Revista Cultura y Ocio

El margen inglés, por Miguel Rodríguez Otero. Arte de José Luis Flores.

Publicado el 04 septiembre 2015 por Javier Flores Letelier

Creo que tengo un alma algo melancólica – o un poco canalla, no lo sé muy bien. Lo pienso así al ver que las mujeres que he querido en mi vida han ido de un extremo a otro tratando de descubrir lo que había en medio como si necesariamente tuviera que haber algo entre las sombras y los demonios.

Algunas fueron sólidas, tan de una pieza que apenas tenían recovecos ni misterios de esos que me mantienen siempre al quite, con abrazos y documentos tan compactos y sin grietas, con palabras que desactivan los deterioros intermitentes de la vida diaria, a menudo llena de alegrías poco artísticas pero muy gustosas.

Otras, tan frágiles y tan rotundas, llenas de resquicios por donde se les escapaban los abrazos indebidos, el delirio de media tarde, una locura sin apellidos, sin fondo ni rabia, sin intencionalidad, y nos reíamos en sábado quizás. Luego decidíamos que más bien era lunes, y reíamos de nuevo hasta el fin de semana, que nunca sabíamos cuándo era. A veces nos mentíamos y volvía a ser junio, o Chicago, o helado de turrón y avellana en una estación de autobuses desconocida. Mi dios maldito, canalla o melancólico, cuánto necesitábamos reír.

Con ellas salté tan contento, cantando sílabas a volteretas en el filo de la navaja, y creciendo sin darnos cuenta de que con cada salto se nos iba algo de sangre y de vida en la caída, ni de que al tiempo ya solo nos amábamos en los pedacitos de nosotros que iban quedando – tan pequeños, tan tenaces, tan nosotros aún al fin y al cabo – y en los que con el tiempo apenas acertábamos a reconocernos.

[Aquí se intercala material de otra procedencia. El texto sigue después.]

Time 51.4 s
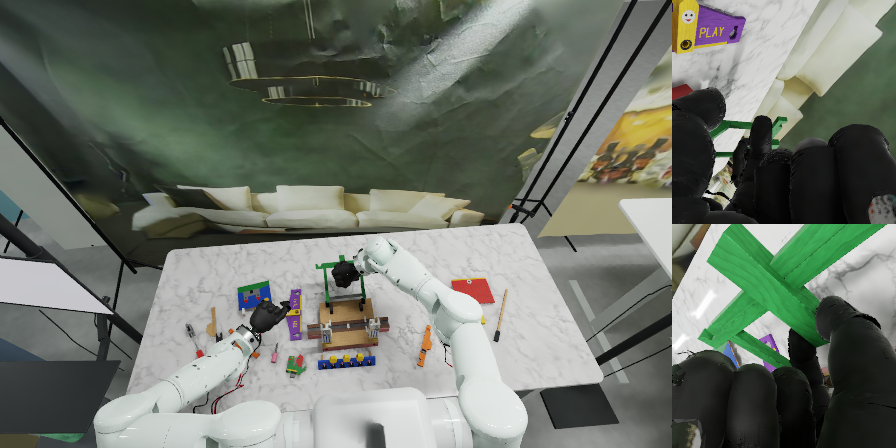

Mi vida por entonces era un rompecabezas que no supe recomponer, con tantos pedazos que no sobrevivieron a este puto filo, que no nos sobrevivieron, los que fueron firmando el adiós diario en la hoja de la navaja y en la del mes.

A veces visito ese filo en el duermevela por ver los pedazos que hayan salido indemnes. Uno de ellos, tan presente, es las tardes de lluvia; las recuerdo perfectamente, a menudo las pasábamos acostados y hablando en voz baja y en inglés, inventando episodios de nuestra vida que nunca ocurrirían, creo, como para saber si el otro amaría también aquello de nosotros que nunca iba a suceder más que en sueños. Amar lo posible, no solo lo real. Amar idiomas extraños y reales por igual, amar lo ajeno en nosotros y que sin embargo nos une, dibujando – a distancia y con los dedos – siluetas de vidas en la pared, unos dibujos que ahora alargan sus manos para tocarme y abrazar las partes desmembradas de mí. No sé qué pensar de ellos, ni si son canallas o melancólicos.

Y a poco que haga memoria, seguramente también leí las secciones educadas de los periódicos como un estúpido creído, tal vez fui todas esas cosas y muchas más cuyas piezas ya no sé cómo encajar.

No sé por qué me preguntas todo esto, amor, qué quieres que te cuente, ya sabes que no soy de los que te puedas fiar si quieres una vida estable. He revuelto ya demasiados cajones, sé dónde vive la locura, dónde se esconden los demonios; sé también dónde vérmelas con una u otros. Pero nunca volveré a habitar ese terreno intermedio de la cordura en el que ambos se mienten a diario y hacen como que son felices. Por eso te he traído aquí, amor, a esta lluvia, a esta luz temprana y sin mapas, para que en el idioma que sea podamos saltar como locos y reír sin repetirnos al margen de las sombras.